I am trying to train a neural network using TensorFlow that takes as input (tf.keras.layers.Input
) a RaggedTensor. It works fine on CPU and GPU but I am really strugling to make it work on TPU. I wanted to know if some of you managed to make it work (not necessarily looking for a direct solution though it'd be great, some tooltips would already be great!). So far the error messages were explicit enough for me to go on, but I now struggle on how to go a bit further.
What I did so far:
- I am using
tf.data.Dataset
to read data from TF_Records but I needed to explicitly transform it into a DistributedDataset to disable prefecthing.
strategy.experimental_distribute_dataset(
dataset,
tf.distribute.InputOptions(
experimental_prefetch_to_device=False
)
)
- I got
Compilation failure: Detected unsupported operations when trying to compile graph ... on XLA_TPU_JIT: RaggedTensorToTensor
which could be (sort-of) fixed by allowing soft device placement:
tf.config.set_soft_device_placement(True)
- I now get stuck with
Compilation failure: Input 1 to node '.../RaggedReduceSum/RaggedReduce/RaggedSplitsToSegmentIds/Repeat/SequenceMask/Range' with op Range must be a compile-time constant.
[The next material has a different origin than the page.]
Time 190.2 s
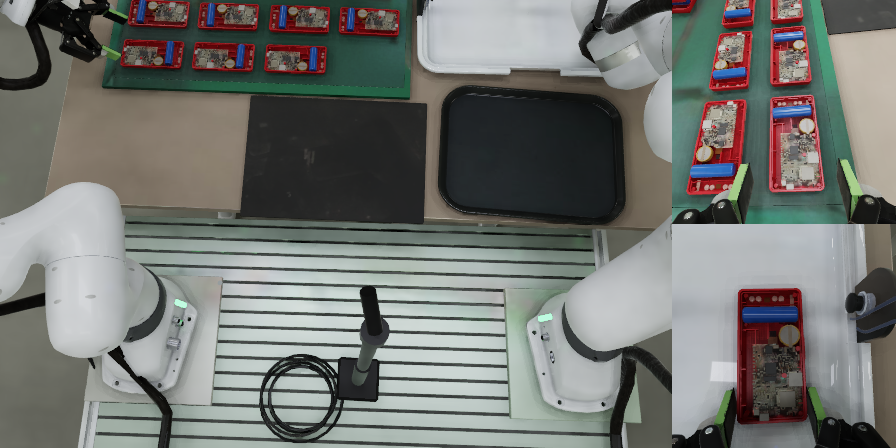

. I totally understand why I have this error, I am fully aware of available ops on TPU and in particular that most of the dynamic operations should be determined at compile-time to run on TPU. But I can't think how I could use those ragged-tensors with TPU then...
Any idea would be appreciated :)
P.S.: I haven't seen much news from the TensorFlow team on RaggedTensors on TPU since this answer back in July 2020, but I may have missed a bunch about it... Pointing to the git threads would already be great for me if I can investigate more.